When Ben Jonson was let out of jail he went straight to William Shakespeare's lodgings in Silver Street. Before he could say aught of going out to drink, Will said:

"I have writ this new play. It is called November the Fifth, but Burbage will doubtless change the title as he always does. It is based on Gunpowder Plot."

Ben sat down carefully on a delicate French chair. "It is based on -"

"Gunpowder Plot. There is a king that is a fool and an ingrate. He believes that God exists but to confirm the holiness of his kingship. Conspirators led by a poet seek to destroy him for his blasphemy."

"A poet?

"I had you much in my mind there. Not a very good poet and most apt for meddling in state matters. His name is Vitellius. Here is one of his speeches. Listen."

"No," Ben said. "Let me read instead." He looked at the fair copy that was also the first draft and read to himself:

Conserve agst ye putrifyinge feende

The fathe yt fedde oure fathers, quite put doune

His incarnacioun in thes worst of tymes,

Casting hys hedde discoronate to ye dogges.

Then he said: "They will not let you. This will be construed as present treason."

"I am sick of it all," Will said. "The black bastards of Puritans in Stratford that will have nothing but grimness, and a church that is the lapdog of a slobbering king and no king. My father died quietly in the old faith, I will die more noisily in it."

"Have you spoke of this yet to any?"

"To my lord Cecil, aye, and he said he needed no more spies aping to be papists to dig out popish plots. I have said it to many, but none will take it that I mean what I say.

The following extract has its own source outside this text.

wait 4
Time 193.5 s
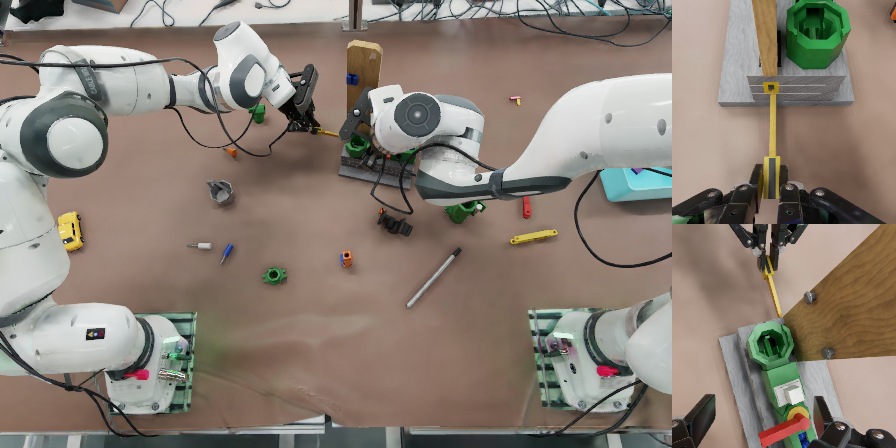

It is part of the peril of being a player, that all one says is thought to be but acting."

Ben said, "The great work is now in page proof. They expect it to be out in the new year."

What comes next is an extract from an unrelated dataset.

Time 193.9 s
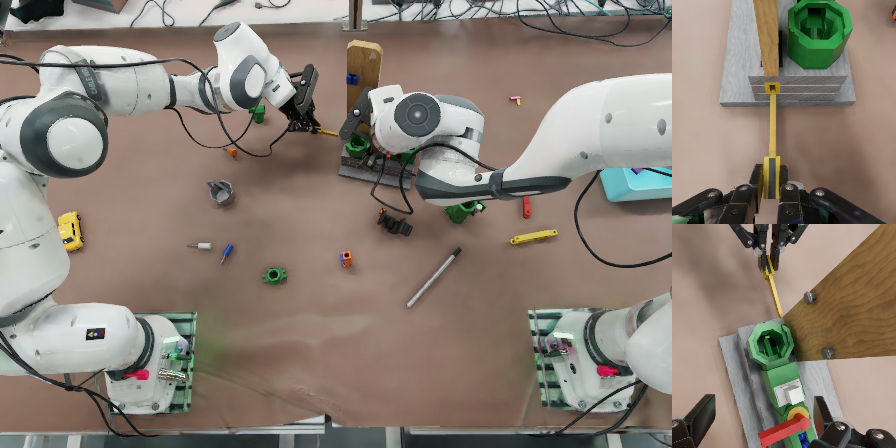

"What is all this to do with what I said?"

"The forty-sixth psalm has shake and speare in it."

"That is not possible. None would have it, this I knew. It would be seen as bombastic and overweening."

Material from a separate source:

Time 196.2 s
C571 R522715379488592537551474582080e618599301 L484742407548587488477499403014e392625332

"Tillotson, one of those charged with the overseeing of our emendations, said that the two words came nearer to the original than what they formerly had."

"That is not possible."

"He had never, I could see," and Ben smiled sweetly, "heard of the name Shakespeare."

"Let us," said Will, "go and drink."

2

ZARF.

Enderby came fighting awake with the word halfway down his nose. With too an unexpected and certainly premature homesickness for La Belle Mer in Tangiers, expressed in thirst for tea made with six Lipton sachets in the mug with the blazon CHICAGO – MY KIND OF TOWN. His men, Antonio, Manuel and the lad from Tetuan called Tetuani blowing on boiling lemon tea in glasses inserted in handled metal zarfs or zarfim. Windy Tangerine morning.

The mug had been given him by a Jewish visitor to Tangiers, citizen of that city full of wind, who claimed acquaintanceship with a Jewish novelist called Bellow, name appropriate to a windy city. Enderby did not read novels. Even less did he practise the craft of prose fiction, but he had published much earlier in the year a short or shortish story. This was in response to a Canadian university magazine's begging for free contributions, preferably money but prose acceptable. He had submitted a fantasy about Shakespeare's free contribution to the King James Bible. That was why he was on this aircraft now. They rode over an endless bed of dirty whipped cream. High above the wind.